For a good many years, it was assumed feed efficiency was positively related to feed consumption. The animal that consumed the most, in relation to its body weight, gained more and did it on less feed/lb. of gain.

The theory was that the more an animal ate, the more that was left for production, after taking care of body maintenance. Also, there was thought to be little difference in efficiency of utilizing feed above maintenance.

In recent years, those theories have been challenged with the concept of residual feed intake (RFI). RFI is the difference between actual feed intake and what would be expected based on the animal's body weight and growth rate over a specified period.

Positive RFI animals eat more than expected in relation to their weight and gain, so they are less efficient.

Researchers from the University of Alberta-Edmonton, and the Lancombe Research Center in Alberta, recently reported on relationships between RFI and other factors. High, medium, and low RFI steers were selected from a group of 306 that had just completed a feedlot test. The average body weight for the RFI groups were 495.6 kg for high RFI; 529.1 kg for medium RFI; and 501.2 kg for low RFI.

The selected steers were then used in digestibility and calorimetry trials, using corn- or barley-based concentrate diet in years 1 and 2, respectively. During the trial, researchers found feed intake was not significantly different among the three RFI levels.

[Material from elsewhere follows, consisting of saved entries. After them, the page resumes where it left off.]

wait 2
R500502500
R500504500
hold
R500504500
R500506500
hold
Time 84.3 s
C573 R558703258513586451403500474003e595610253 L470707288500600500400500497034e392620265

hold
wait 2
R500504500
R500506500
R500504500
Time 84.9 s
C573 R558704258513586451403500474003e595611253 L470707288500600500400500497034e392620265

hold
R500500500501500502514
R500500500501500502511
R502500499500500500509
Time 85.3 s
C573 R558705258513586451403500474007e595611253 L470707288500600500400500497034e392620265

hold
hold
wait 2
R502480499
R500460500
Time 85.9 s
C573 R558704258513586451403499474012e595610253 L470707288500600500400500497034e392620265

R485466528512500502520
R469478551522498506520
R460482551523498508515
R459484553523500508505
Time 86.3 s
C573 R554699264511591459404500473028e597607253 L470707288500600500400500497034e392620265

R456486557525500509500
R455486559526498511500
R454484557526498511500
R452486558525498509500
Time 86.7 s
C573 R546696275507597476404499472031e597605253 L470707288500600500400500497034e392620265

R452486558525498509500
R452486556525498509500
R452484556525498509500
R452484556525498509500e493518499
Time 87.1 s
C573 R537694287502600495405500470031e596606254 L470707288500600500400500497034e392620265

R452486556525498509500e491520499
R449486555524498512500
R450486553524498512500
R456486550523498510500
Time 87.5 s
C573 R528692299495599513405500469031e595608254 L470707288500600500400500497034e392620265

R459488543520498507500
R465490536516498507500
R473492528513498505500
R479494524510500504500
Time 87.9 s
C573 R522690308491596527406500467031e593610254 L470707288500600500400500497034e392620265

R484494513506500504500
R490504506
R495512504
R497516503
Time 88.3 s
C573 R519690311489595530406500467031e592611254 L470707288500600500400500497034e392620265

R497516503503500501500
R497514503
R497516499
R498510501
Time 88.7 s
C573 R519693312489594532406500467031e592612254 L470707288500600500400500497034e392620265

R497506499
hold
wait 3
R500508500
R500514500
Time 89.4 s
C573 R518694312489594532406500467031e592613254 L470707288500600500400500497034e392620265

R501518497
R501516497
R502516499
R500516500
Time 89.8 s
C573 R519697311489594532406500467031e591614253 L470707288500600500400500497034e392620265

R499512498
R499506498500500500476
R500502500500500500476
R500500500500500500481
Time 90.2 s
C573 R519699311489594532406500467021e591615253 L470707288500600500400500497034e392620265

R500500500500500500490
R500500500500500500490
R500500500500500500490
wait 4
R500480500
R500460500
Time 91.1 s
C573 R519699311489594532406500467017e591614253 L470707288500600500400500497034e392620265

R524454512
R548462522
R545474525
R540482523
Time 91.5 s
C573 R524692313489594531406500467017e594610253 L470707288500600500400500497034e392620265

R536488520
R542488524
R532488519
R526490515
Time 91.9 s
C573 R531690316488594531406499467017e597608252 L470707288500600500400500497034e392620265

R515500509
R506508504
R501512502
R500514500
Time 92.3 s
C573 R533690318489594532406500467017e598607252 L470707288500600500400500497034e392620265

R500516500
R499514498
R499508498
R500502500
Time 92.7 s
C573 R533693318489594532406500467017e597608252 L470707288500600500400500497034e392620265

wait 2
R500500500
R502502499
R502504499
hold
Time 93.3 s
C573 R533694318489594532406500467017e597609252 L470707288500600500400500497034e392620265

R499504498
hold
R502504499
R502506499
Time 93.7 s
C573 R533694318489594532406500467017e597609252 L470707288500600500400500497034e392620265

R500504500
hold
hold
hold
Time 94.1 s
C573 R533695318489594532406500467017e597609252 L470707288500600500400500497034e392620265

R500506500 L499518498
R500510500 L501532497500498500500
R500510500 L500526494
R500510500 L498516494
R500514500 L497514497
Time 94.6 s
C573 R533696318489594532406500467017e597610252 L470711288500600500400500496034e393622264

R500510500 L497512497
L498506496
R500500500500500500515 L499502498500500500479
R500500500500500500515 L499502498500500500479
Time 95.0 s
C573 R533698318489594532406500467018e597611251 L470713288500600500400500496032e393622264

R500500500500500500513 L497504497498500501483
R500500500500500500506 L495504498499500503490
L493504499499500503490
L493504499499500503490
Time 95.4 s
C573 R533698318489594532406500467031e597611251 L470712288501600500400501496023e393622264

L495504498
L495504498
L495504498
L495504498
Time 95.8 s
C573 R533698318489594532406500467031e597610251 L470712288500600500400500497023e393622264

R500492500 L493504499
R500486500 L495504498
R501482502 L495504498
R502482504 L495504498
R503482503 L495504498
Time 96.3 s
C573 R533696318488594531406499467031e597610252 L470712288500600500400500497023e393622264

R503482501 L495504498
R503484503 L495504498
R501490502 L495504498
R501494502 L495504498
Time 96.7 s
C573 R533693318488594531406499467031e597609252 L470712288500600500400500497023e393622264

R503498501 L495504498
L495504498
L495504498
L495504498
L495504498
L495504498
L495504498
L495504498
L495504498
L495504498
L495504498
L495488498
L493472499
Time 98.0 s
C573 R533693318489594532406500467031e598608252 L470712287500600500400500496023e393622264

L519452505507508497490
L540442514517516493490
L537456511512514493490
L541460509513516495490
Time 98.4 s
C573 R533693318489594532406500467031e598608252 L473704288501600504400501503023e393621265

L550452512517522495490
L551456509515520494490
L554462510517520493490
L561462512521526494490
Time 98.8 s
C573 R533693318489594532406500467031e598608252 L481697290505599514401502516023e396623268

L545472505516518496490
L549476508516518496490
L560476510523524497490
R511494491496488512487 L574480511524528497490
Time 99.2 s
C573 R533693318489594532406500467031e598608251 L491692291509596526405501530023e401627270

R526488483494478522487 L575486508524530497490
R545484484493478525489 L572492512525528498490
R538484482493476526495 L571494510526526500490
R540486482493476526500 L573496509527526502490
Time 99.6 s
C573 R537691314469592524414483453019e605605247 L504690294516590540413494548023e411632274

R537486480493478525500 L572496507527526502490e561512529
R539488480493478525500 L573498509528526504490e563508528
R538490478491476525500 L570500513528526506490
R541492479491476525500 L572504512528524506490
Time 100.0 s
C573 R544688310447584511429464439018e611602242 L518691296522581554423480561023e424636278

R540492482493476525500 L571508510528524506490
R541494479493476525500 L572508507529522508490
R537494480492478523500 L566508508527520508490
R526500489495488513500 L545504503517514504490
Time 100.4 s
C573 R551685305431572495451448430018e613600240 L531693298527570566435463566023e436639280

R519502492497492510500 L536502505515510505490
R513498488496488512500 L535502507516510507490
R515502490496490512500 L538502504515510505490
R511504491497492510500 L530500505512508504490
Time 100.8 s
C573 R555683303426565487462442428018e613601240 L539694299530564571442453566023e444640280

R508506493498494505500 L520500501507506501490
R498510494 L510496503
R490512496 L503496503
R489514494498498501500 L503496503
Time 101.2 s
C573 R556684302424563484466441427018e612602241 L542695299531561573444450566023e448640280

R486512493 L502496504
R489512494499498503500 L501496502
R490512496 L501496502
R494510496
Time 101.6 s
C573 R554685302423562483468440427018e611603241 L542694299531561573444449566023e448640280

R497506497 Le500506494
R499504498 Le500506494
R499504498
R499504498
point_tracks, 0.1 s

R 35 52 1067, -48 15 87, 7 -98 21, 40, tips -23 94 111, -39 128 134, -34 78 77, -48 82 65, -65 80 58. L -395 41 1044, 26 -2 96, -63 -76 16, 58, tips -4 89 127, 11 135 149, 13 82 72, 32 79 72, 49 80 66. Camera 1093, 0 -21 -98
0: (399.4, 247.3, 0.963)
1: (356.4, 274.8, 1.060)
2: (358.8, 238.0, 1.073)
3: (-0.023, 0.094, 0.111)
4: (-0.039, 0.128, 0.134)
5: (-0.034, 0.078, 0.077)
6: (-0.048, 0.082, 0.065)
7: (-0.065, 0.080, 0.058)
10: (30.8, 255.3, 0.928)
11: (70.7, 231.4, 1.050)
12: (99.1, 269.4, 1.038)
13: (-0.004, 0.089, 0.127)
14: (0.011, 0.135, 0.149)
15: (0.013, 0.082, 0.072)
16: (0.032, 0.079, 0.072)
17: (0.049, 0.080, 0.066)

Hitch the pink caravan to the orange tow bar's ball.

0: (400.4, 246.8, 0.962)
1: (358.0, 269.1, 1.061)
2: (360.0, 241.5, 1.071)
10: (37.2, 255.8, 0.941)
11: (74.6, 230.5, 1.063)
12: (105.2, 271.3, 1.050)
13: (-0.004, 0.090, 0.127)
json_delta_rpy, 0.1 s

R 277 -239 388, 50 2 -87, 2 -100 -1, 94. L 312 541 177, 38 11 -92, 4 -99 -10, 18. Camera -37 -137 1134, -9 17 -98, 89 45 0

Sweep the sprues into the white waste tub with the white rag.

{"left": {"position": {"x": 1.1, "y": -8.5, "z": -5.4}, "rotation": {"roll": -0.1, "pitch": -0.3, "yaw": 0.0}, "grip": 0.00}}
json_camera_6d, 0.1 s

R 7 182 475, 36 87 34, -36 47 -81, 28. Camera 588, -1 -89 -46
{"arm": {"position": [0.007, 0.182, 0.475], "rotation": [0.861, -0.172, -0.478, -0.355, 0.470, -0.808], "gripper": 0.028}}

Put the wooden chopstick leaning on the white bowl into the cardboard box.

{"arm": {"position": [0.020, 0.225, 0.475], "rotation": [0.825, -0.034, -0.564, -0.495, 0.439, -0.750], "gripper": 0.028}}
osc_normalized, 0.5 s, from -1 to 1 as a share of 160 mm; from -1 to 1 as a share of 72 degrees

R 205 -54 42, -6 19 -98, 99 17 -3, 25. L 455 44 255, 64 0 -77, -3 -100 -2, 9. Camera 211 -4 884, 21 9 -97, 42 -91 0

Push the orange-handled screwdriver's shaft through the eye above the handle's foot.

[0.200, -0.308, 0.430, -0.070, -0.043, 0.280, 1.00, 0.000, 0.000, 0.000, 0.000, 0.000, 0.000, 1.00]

Residual feed intake was correlated with daily methane production and energy lost as methane. Also, the low RFI steers produced significantly less methane — 28 and 24% — compared to the medium or high RFI steers, respectively. Interestingly, low RFI steers made significantly fewer trips to the feed bunk and spent less time eating than medium RFI steers, which made significantly fewer trips and spent less time than high RFI steers.

Residual feed intake tended to be associated with the digestibility of dry matter (DM) and crude protein (CP). Researchers found that digestibility of DM and of CP was significantly greater for the low RFI steers compared to the high RFI steers.

They concluded these results have practical implications for the selection of animals who eat less at a similar BW and growth rate (J.D. Nkrumah, et al. J. Animal Sci. 2006. 84:145-153).